Adaptive governance requires the following things:
● information systems that match the scale of the problems, are verified, and are
presented in a way that empowers everyone involved
● means to deal with conflict, which is a fundamentally important ingredient in commons
governance. In this sense, designing for conflict and negotiation should be a basic
principle.
● inducing rule compliance through formal and informal sanctions, incentives, or group
exclusion
● physical and technological infrastructure, including "communication and transportation
technologies" to support collective reporting (here, they mention fishers who use mobile
phones to report unauthorized fishing) or link local communities with global systems
● be prepared for change, expecting a co-evolutionary race where contesting groups are
constantly seeking a competitive advantage in the ongoing struggle

Strategies for Meeting the Requirements of Adaptive


Governance
In this section, the authors offer three strategies for dealing with large-scale commons governance:
● analytic deliberation where "scientists, resource users, and interested publics" use
information together to deliberate on commons uses.
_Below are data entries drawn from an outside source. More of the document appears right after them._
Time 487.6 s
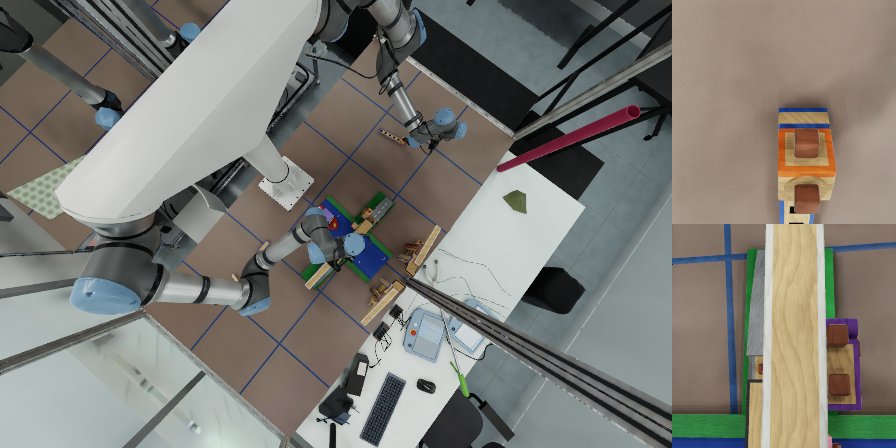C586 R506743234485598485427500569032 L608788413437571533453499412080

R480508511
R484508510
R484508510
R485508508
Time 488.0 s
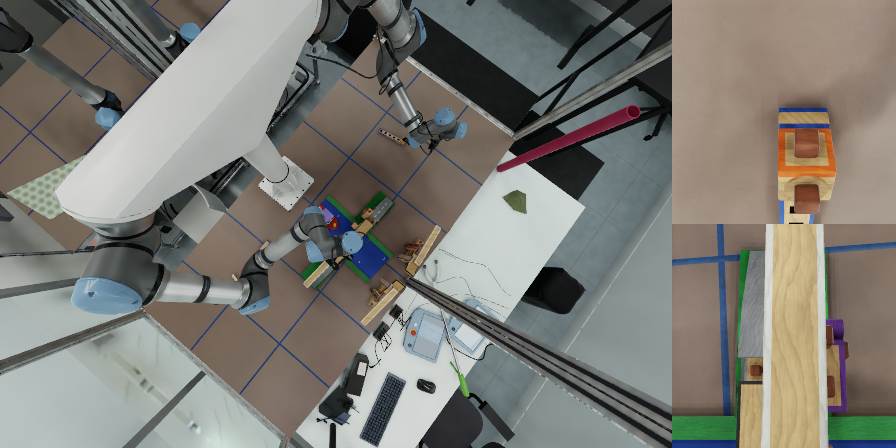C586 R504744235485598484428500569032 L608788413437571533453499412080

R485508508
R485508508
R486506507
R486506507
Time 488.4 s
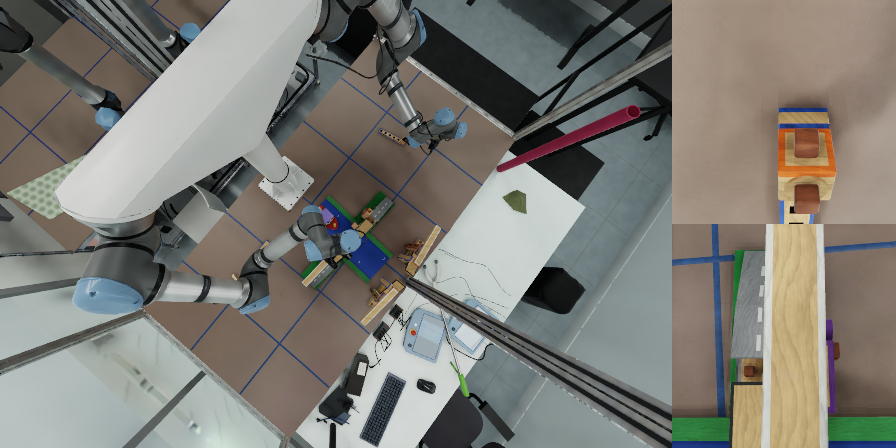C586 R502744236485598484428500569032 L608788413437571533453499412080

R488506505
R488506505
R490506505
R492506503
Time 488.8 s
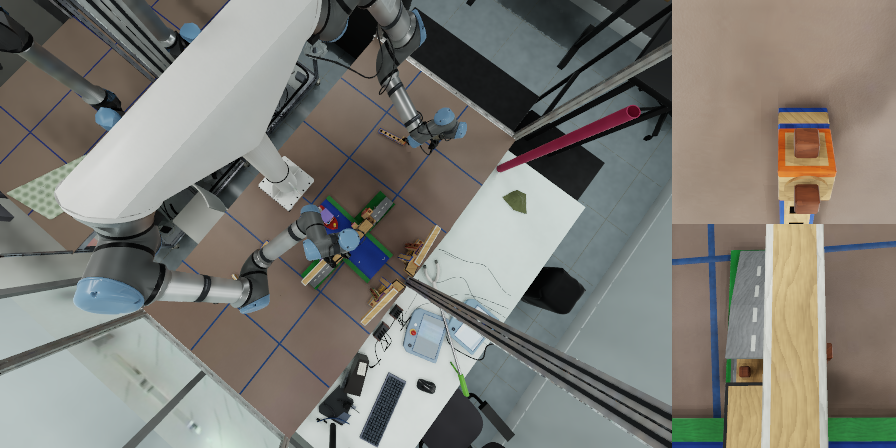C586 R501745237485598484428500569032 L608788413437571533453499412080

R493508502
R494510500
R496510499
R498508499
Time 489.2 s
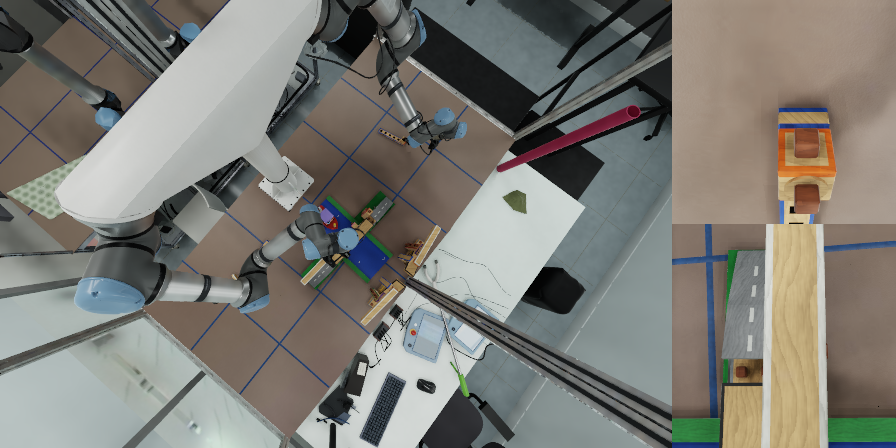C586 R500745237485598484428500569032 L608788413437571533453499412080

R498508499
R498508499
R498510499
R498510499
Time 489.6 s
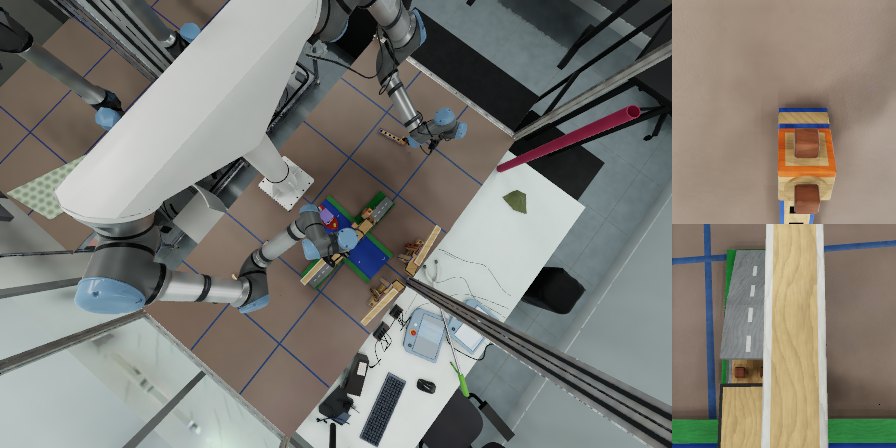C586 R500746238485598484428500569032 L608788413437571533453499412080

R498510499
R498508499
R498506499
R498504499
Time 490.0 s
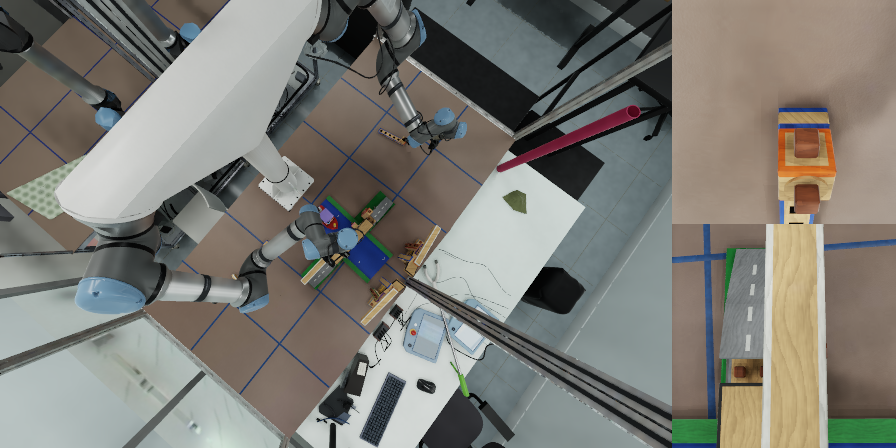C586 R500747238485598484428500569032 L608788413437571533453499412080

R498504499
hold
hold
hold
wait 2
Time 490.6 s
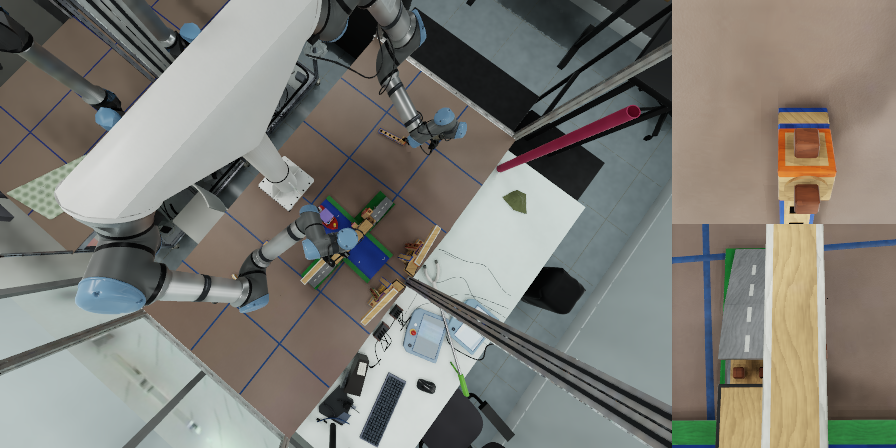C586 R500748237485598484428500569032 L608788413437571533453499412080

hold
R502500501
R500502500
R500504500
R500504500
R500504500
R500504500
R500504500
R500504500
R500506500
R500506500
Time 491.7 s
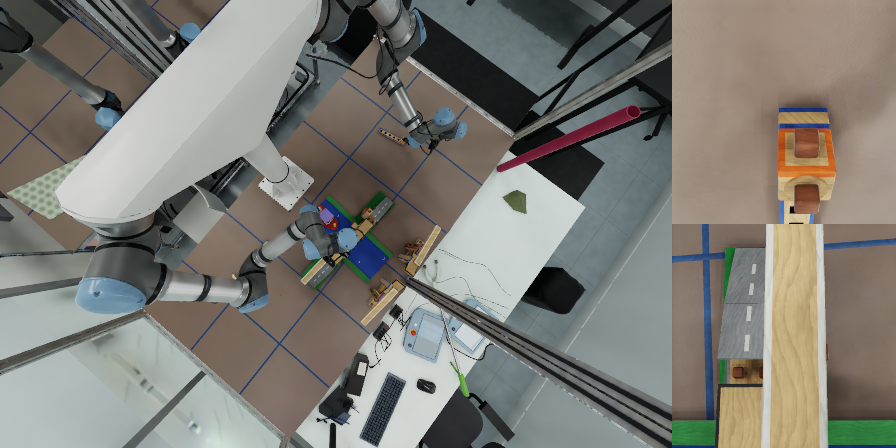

● nested institutional arrangements which include policies all the way from international
agreements down to local policies, to avoid setting policies at too high or low a level
● Institutional variety. Rather than suggesting a single solution, creating an ecosystem of
different kinds of policies and spaces of contention. Why? Because "innovative rule
evaders can have more trouble with a multiplicity of rules than with a single type of rule."